Dose responses in gene expression (mRNA levels) of various AP-1 family member (fos/jun) genes after exposure of a murine lung epithelial cell line (C10) to crocidolite asbestos. As documented previously (Heintz et al., 1993), crocidolite asbestos causes increased mRNA levels of c-fos and c-jun in RPM cells at lower concentrations than chrysotile asbestos (*p ≤ .05).
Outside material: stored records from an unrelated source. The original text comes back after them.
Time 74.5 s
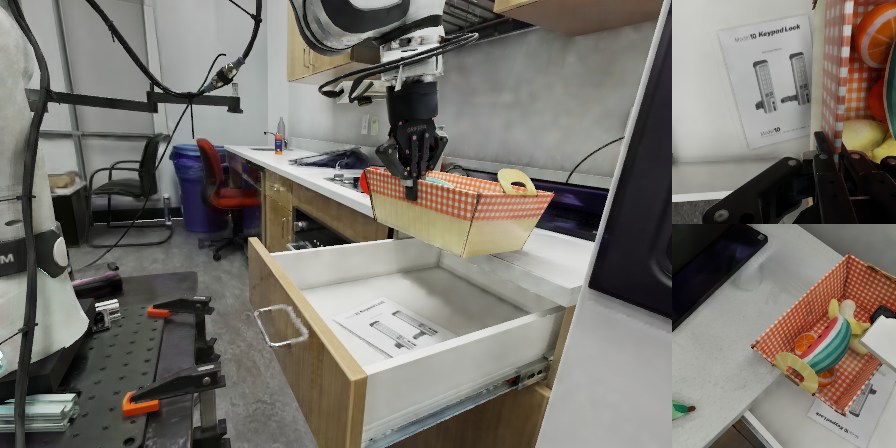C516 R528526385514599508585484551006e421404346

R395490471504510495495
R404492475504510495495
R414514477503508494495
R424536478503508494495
To determine whether c-jun and odc, a gene encoding the rate-limiting enzyme in polyamine synthesis which is critical in cell proliferation, were increased in lungs of rats after inhalation of either type of asbestos, we performed Northern blot analyses on whole-lung homogenates of rats exposed to asbestos at two concentrations as described earlier (Table 1). These results showed that both markers of proliferation were increased only at high concentrations of crocidolite asbestos. It is unclear whether increased activation of protooncogenes and/or AP-1 occurs directly in cells after stimulation of cell signaling pathways through fiber interactions with growth factor receptors (Zanella et al., 1996, 1999). Alternatively, growth factor gene expression might be elevated through an AP-1-dependent mechanism and stimulate cells through an autocrine-like mechanism.
CONCLUSIONS
Epidemiologic studies have been valuable in suggesting differences in asbestos types in terms of health risks, especially in the causation of malignant mesothelioma. These results, coupled with the results of lung content studies and rodent inhalation experiments, suggest that chrysotile fibers may be less bioreactive because of their increased degradation in lung and dissolution over time. However, the results of short-term inhalation experiments in rodents and in vitro mechanistic studies also indicate that on a fiber-to-fiber basis, chrysotile is less apt to cause cell proliferation and increased expression of fos/jun protooncogenes in comparison with crocidolite asbestos. These intrinsic differences between fiber types are intriguing and are the subject of future investigation.